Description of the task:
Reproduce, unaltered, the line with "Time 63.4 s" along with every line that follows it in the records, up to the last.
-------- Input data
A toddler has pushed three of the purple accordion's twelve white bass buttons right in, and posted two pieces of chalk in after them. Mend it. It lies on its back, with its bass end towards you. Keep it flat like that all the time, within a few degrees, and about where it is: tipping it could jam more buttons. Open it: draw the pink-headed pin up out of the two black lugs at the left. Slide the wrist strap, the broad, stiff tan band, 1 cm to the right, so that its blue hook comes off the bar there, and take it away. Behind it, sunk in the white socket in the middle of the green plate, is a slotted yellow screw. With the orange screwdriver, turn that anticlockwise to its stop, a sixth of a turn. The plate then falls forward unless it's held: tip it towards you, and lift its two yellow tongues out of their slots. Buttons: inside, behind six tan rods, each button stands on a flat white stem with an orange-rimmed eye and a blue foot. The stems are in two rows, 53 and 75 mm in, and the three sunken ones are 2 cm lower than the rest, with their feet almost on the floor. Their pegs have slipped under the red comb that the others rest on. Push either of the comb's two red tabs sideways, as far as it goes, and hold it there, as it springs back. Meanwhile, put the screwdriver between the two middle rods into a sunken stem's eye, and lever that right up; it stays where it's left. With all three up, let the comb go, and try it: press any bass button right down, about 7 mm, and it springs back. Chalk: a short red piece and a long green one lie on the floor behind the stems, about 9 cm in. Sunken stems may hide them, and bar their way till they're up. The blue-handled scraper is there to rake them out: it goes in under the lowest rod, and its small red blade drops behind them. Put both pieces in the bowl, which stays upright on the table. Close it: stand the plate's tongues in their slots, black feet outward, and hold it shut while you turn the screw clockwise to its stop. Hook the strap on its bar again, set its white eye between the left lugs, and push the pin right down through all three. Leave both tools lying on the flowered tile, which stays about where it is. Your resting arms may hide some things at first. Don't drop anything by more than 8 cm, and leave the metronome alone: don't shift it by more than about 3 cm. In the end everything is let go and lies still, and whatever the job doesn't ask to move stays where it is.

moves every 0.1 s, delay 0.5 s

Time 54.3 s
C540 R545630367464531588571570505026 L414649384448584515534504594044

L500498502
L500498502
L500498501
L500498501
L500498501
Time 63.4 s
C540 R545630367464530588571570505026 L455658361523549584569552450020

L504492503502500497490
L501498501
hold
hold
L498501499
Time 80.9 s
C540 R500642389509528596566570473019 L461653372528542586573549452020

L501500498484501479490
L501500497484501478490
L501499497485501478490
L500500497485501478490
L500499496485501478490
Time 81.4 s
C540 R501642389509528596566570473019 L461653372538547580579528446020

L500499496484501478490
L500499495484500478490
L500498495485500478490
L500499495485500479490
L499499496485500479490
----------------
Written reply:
Time 63.4 s
C540 R545630367464530588571570505026 L455658361523549584569552450020

L504492503502500497490
L501498501
hold
hold
L498501499
Time 80.9 s
C540 R500642389509528596566570473019 L461653372528542586573549452020

L501500498484501479490
L501500497484501478490
L501499497485501478490
L500500497485501478490
L500499496485501478490
Time 81.4 s
C540 R501642389509528596566570473019 L461653372538547580579528446020

L500499496484501478490
L500499495484500478490
L500498495485500478490
L500499495485500479490
L499499496485500479490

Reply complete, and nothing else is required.